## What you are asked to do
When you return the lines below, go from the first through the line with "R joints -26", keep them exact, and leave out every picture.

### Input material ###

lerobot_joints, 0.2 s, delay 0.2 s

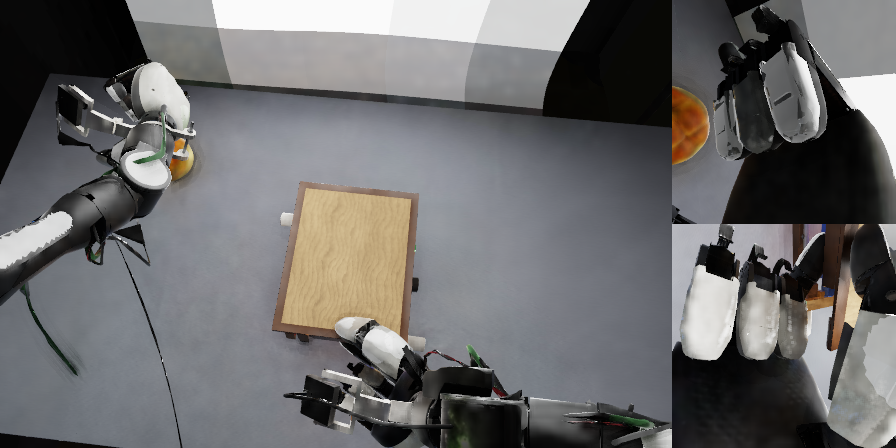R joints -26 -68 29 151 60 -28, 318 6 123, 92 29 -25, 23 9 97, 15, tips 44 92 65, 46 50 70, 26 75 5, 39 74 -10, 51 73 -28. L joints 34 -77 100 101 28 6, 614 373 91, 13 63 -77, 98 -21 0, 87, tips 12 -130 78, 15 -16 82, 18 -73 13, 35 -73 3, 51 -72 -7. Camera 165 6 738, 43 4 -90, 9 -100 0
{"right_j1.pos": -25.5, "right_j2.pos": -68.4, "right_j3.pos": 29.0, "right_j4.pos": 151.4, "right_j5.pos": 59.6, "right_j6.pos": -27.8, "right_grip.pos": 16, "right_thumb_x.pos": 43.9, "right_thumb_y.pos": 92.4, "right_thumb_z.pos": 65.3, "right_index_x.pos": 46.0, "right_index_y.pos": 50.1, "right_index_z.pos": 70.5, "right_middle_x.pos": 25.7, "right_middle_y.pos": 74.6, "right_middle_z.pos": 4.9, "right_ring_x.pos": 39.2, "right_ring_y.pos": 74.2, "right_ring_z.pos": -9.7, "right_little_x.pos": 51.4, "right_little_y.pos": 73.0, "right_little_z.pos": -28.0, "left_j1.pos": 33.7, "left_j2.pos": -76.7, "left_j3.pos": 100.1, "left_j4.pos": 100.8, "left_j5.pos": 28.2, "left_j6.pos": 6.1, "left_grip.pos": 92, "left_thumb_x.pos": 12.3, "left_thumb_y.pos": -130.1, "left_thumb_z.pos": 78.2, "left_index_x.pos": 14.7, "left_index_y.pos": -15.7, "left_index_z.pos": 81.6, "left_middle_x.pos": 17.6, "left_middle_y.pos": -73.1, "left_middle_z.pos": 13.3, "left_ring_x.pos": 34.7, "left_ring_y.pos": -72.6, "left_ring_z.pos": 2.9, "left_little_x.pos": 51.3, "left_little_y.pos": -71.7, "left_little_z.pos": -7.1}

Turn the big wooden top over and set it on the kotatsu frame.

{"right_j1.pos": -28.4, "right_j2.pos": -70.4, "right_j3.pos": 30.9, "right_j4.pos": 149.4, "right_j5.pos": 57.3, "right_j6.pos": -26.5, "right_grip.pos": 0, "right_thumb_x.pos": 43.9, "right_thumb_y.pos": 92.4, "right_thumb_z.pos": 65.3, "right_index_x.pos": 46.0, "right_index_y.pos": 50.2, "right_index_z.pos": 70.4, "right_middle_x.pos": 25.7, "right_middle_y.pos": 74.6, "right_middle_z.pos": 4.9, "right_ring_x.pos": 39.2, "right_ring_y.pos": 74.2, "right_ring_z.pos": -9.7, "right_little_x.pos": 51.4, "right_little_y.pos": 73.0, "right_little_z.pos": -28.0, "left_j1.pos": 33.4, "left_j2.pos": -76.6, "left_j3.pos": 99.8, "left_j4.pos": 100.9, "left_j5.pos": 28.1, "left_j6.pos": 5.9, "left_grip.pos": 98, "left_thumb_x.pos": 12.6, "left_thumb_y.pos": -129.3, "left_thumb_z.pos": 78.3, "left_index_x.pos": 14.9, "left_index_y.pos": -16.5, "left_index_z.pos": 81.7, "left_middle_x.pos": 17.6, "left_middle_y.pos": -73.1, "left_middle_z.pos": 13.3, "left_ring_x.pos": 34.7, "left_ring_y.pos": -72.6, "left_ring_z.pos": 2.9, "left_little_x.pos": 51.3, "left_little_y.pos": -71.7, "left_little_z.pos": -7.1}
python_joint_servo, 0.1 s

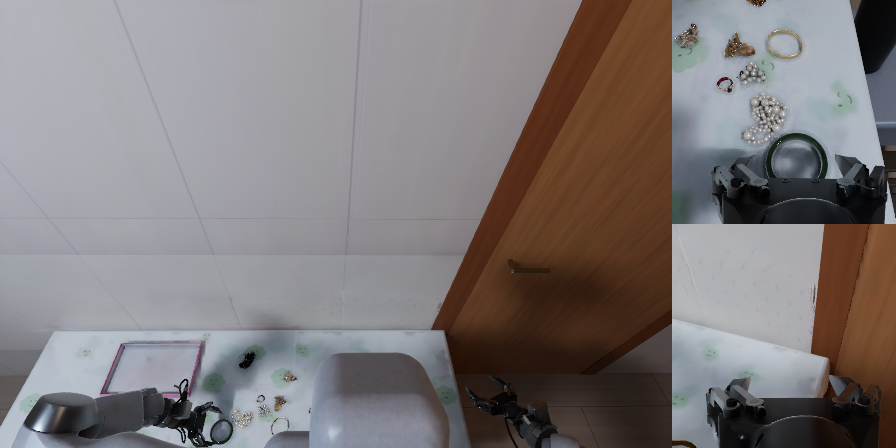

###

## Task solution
lerobot_joints, 0.2 s, delay 0.2 s

R joints -26 -68 29 151 60 -28, 318 6 123, 92 29 -25, 23 9 97, 15, tips 44 92 65, 46 50 70, 26 75 5, 39 74 -10, 51 73 -28. L joints 34 -77 100 101 28 6, 614 373 91, 13 63 -77, 98 -21 0, 87, tips 12 -130 78, 15 -16 82, 18 -73 13, 35 -73 3, 51 -72 -7. Camera 165 6 738, 43 4 -90, 9 -100 0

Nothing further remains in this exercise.